As of July 14, the CDC had confirmed 335 coronavirus deaths among those 17 and under, and 609,505 fatalities total. Over 336 million vaccine doses have been given, and in total 40 cases of thrombosis with thrombocytopenia syndrome and 633 reports of myocarditis or pericarditis related to the vaccines have been confirmed. There are 100 preliminary reports of Guillain-Barré syndrome. As of July 12, VAERS had received 6,079 reports of death among vaccinated individuals, equivalent to 0.0018%. A report is not confirmation the death is vaccine related.

“We need to be available as providers to the parents to ask those questions that may be on their minds. There may be worries, there may be some hesitancy. This is the opportunity to talk to someone you trust about the science, about the data, and make the right decision for your child,” Poterucha says.

“With the level of trust with the provider, we have a good opportunity to dispel myths and rumors. For those parents who wanted more safety data, we have nine or ten months of data going back to the clinical trials showing it is safe. If you’ve been waiting, dig deep and talk to your pediatrician.”

To help make it easier for parents and children to fit in a well child visit and physical prior to the school year, Mayo is offering self scheduling, same-day visits and appointments during evening hours.

Appointments can be scheduled through Patient Online Services or by calling 608-392-8300.

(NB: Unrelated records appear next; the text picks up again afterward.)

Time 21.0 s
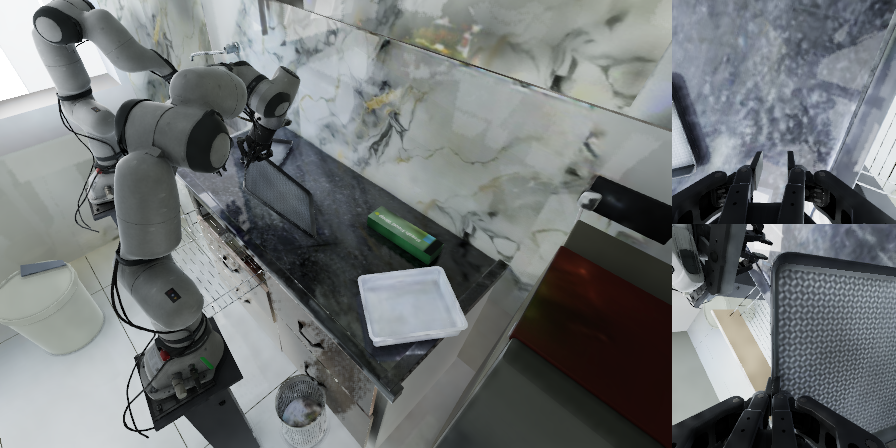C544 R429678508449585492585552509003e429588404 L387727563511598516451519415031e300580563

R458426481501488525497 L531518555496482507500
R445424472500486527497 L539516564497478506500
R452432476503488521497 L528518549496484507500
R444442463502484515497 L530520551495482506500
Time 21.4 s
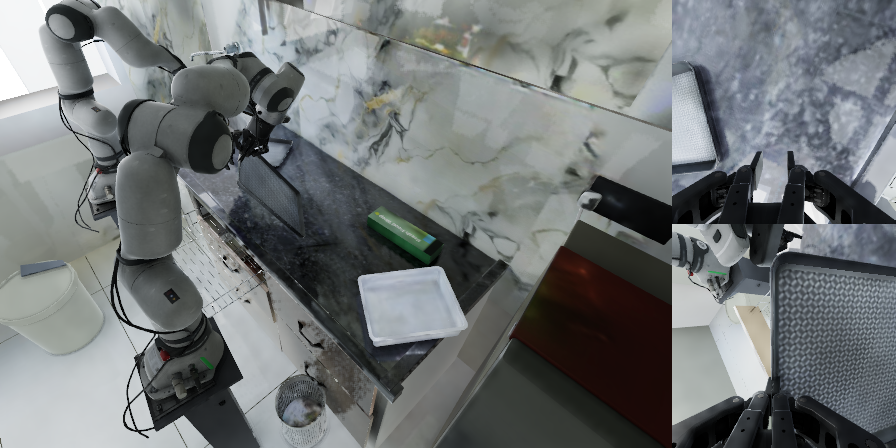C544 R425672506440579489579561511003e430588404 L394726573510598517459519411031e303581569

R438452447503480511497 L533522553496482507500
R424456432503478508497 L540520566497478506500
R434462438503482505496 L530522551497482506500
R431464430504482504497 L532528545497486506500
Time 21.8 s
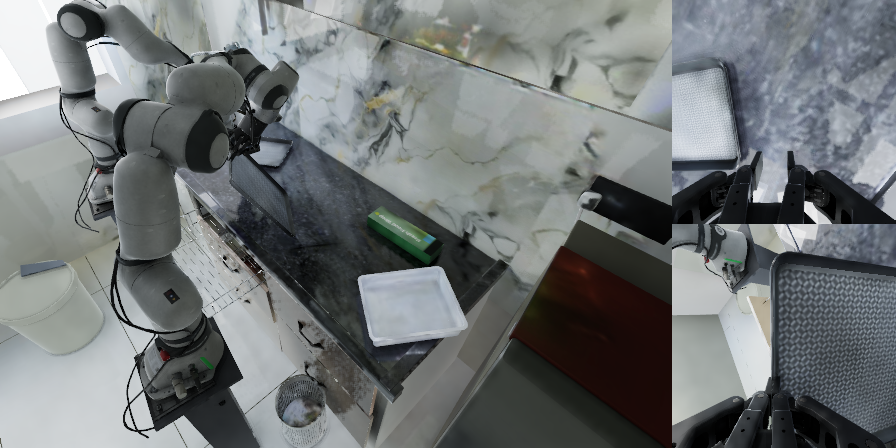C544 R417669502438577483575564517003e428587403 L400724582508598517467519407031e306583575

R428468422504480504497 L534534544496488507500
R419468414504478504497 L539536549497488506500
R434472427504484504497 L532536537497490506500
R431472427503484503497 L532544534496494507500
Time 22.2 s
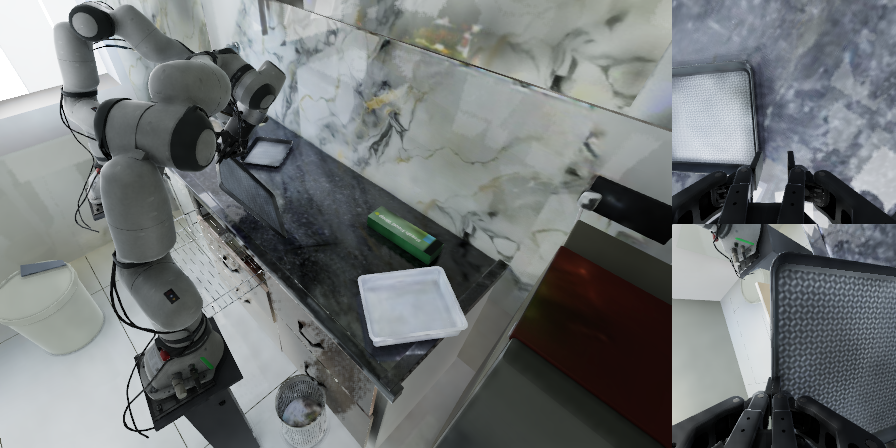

In addition to during regular hours, 7:30 a.m. to 5 p.m. Monday through Friday, appointments will also be offered at La Crosse Pediatrics from 1 to 7 p.m. July 28 and Aug. 5 and 10; at La Crosse Family Health Clinic from 3 to 7 p.m. July 21 and Aug. 4; and at Onalaska Pediatrics from 1 to 7 p.m. Aug. 23.

Gundersen Health System’s pediatrics department can be reached by calling 608-775-6766 for La Crosse or 608-775-8138 for Onalaska. Hours are 8 a.m. to 8 p.m. Monday through Thursday and 8 a.m. to 5 p.m. Friday. The La Crosse site is open Saturday and Sunday from 8 a.m. to noon.